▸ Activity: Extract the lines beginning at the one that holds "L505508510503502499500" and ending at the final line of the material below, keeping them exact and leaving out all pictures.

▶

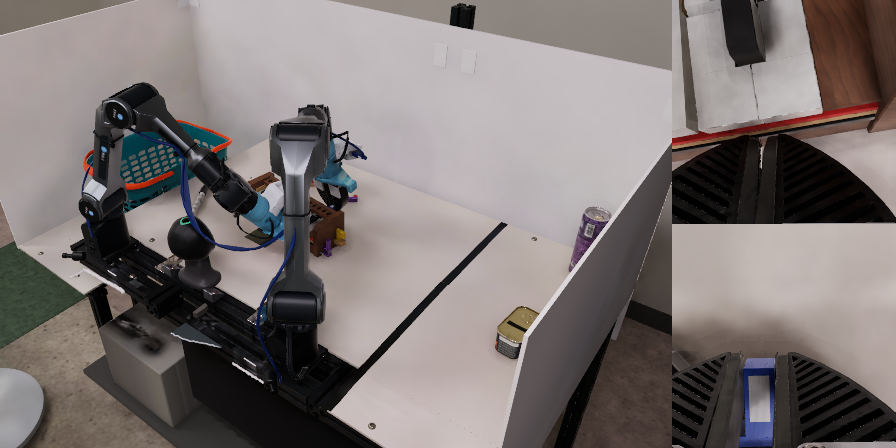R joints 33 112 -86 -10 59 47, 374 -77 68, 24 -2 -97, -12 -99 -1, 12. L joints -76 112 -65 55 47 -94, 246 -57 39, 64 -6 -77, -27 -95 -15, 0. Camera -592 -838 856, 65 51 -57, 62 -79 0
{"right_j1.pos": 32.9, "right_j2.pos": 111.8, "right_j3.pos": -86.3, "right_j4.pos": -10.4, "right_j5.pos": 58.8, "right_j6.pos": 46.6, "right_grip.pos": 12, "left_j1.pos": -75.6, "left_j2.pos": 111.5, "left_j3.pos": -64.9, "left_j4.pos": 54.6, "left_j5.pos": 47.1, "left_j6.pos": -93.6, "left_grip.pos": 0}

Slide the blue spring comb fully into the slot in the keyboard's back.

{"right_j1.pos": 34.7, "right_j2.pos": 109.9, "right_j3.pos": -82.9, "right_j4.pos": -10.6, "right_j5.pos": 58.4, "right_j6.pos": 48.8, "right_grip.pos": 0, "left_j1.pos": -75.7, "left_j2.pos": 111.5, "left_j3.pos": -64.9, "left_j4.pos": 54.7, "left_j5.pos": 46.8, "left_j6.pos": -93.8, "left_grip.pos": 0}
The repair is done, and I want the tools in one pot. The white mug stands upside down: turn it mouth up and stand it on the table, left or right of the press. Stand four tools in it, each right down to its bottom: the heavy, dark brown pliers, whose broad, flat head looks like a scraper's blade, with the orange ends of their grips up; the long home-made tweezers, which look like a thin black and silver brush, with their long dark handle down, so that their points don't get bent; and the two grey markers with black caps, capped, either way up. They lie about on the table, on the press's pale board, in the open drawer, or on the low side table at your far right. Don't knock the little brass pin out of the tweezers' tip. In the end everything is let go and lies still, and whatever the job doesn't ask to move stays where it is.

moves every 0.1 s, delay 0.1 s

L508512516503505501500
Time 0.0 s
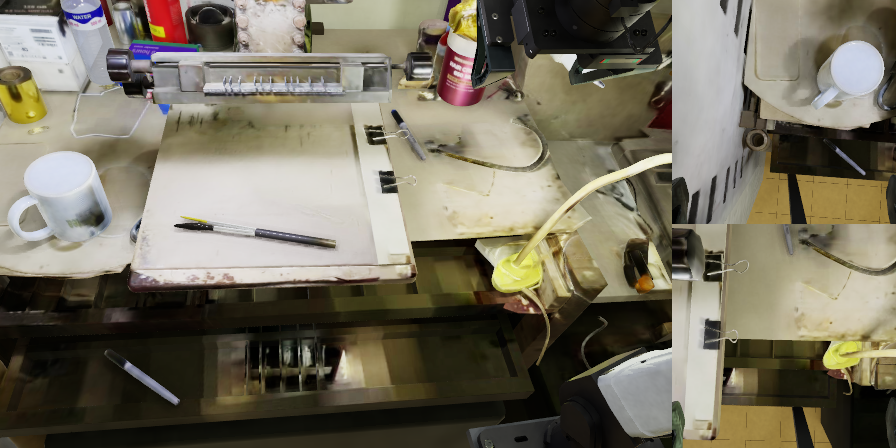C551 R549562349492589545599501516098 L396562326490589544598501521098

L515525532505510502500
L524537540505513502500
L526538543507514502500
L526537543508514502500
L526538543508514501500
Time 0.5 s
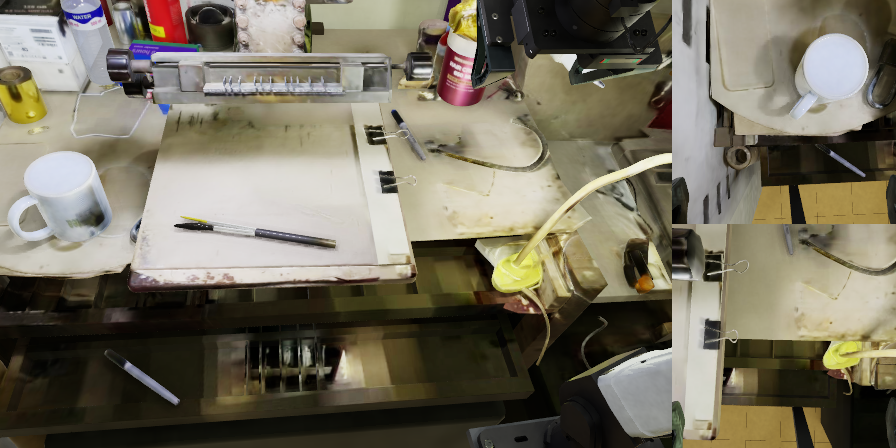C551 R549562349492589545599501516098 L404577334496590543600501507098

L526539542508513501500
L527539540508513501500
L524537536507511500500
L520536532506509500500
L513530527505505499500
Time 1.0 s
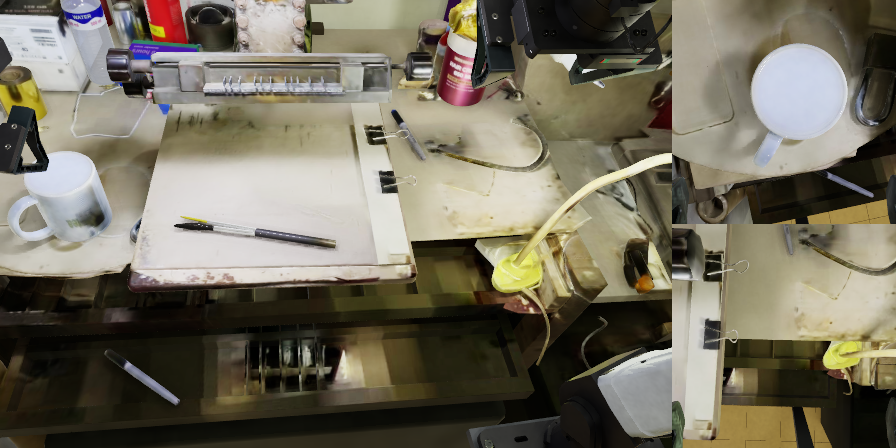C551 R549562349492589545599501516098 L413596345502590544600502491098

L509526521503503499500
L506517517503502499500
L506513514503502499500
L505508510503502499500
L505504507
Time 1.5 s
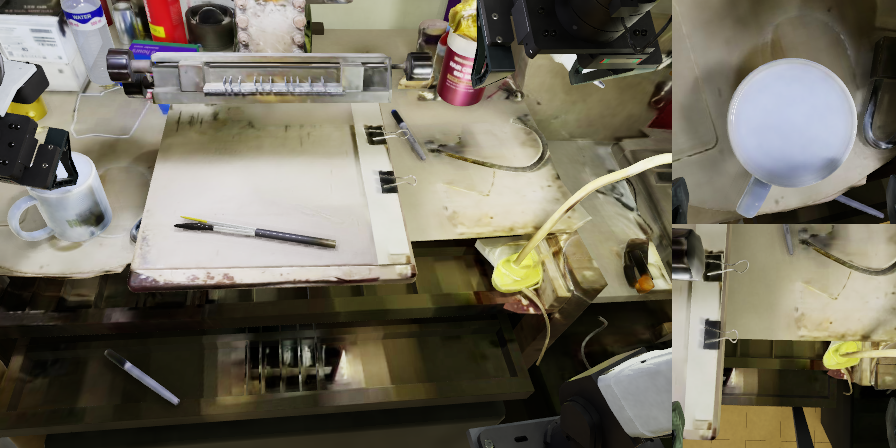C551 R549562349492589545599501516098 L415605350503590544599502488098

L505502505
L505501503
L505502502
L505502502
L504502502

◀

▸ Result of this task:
L505508510503502499500
L505504507
Time 1.5 s
C551 R549562349492589545599501516098 L415605350503590544599502488098

L505502505
L505501503
L505502502
L505502502
L504502502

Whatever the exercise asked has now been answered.